Originally posted Saturday, July 13, 2019 by RODNEY HOfirstname.lastname@example.org on his AJC Radio & TV Talk blog
CBS46 (WGCL-TV) and Dish Network are in a dispute over carriage fees that has gone public and could cause the station to be dropped for metro Atlanta subscribers Monday, July 15 at 7 p.m.
Dish pays CBS46 to gain access to the channel’s news and entertainment options, including summer programming such as “Big Brother,” “Love Island,” “The Code” and “60 Minutes.”
Dish, which has about 12 million subscribers nationwide, does not release localized subscriber figures. But if extrapolated based on metro Atlanta’s size vs. the entire country (1.8%), that would equal about 216,000 affected households.
The channel would still be available using a standard digital antenna for free or via subscriptions via other cable or satellite systems such as Xfinity, Spectrum or DirecTV/U-Verse.
As is typical in these situations, each side blames the other for intransigence.

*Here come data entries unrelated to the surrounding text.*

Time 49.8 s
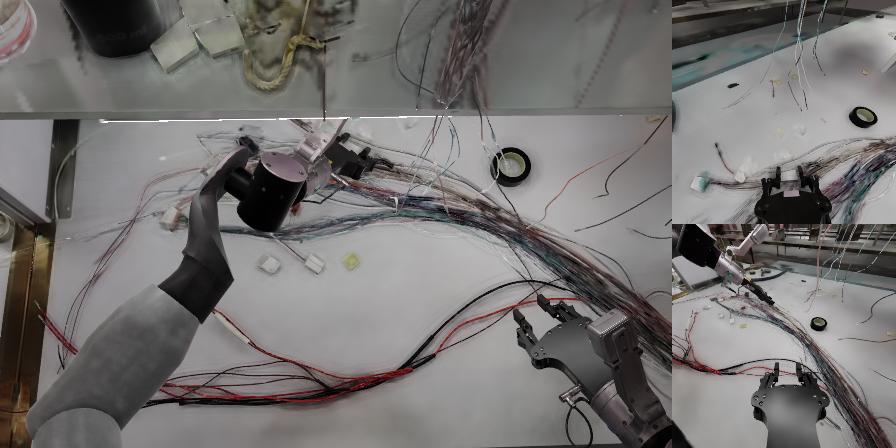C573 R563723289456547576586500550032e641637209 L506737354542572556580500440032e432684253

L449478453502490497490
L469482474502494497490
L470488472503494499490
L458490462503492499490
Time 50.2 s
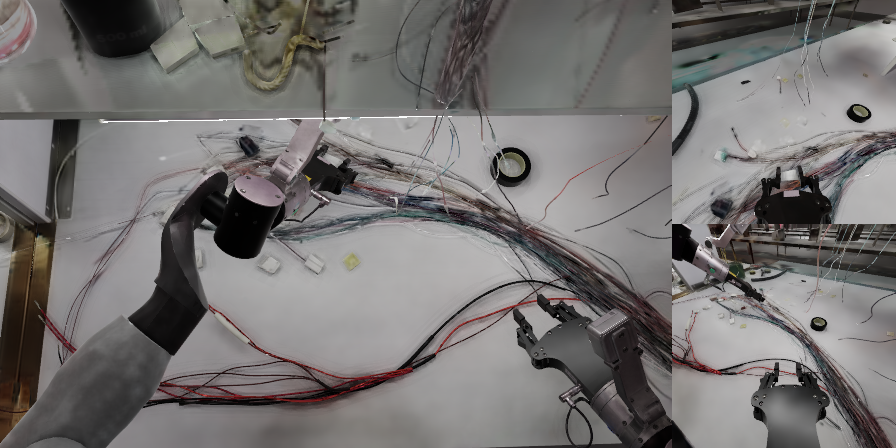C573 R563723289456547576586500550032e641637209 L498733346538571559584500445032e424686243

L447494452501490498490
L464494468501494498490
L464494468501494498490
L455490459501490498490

Lyle Banks, general manager for CBS46, released this statement Friday:
“WGCL-TV has been trying for months to get DISH Network to negotiate seriously. Reaching a deal and preventing a blackout is our top priority. We know the vital local news, emergency information, and top-rated sports and entertainment programming we provide are important to DISH’s customers, and we hope DISH will make it a priority to reach a deal too. If you are a DISH customer, you can help by calling DISH and telling them you want WGCL-TV.”
Dish released this countervailing viewpoint, noting that “the broadcaster controls consent for its channels and thus it is the broadcaster that controls if customers get blacked out.”

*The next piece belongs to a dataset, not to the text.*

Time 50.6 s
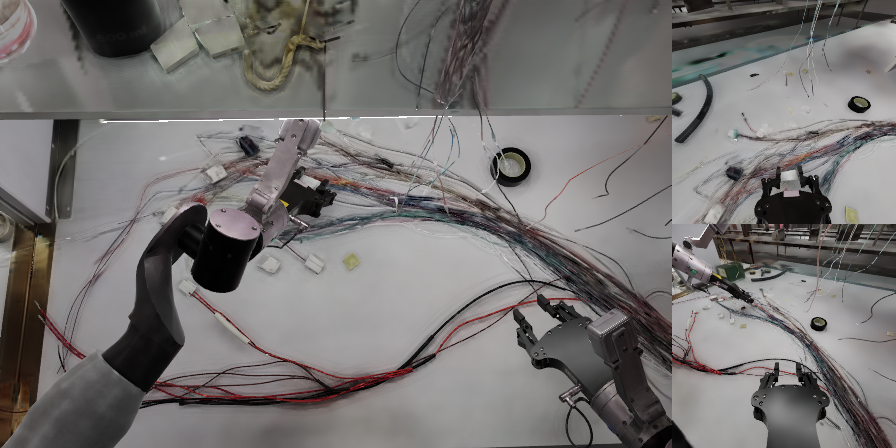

“Even as more DISH customers turn to digital antennas for free access to their local channels, we recognize that many continue to rely on their pay-TV package to get these stations. For those customers, we are actively working to reach a fair deal before the contract expires knowing that only [WGCL owner] Meredith Corporation can choose to take their content away from DISH customers. DISH has successfully negotiated agreements representing hundreds of stations in recent months that benefit all parties, including our viewers. We are unsure why Meredith decided to involve customers in the contract negotiation process at a point when there is still time for the two parties to reach a mutually beneficial deal.”
Frequently, the two sides will quietly extend negotiations if they don’t work out by a deadline. Sometimes, it goes public like this one and they reach an agreement before a blackout occurs. Occasionally, a blackout does happen but typically it doesn’t last long.
In 2015, 11Alive’s owner Tegna had a similar dispute with Dish that led to a blackout that lasted less than 48 hours.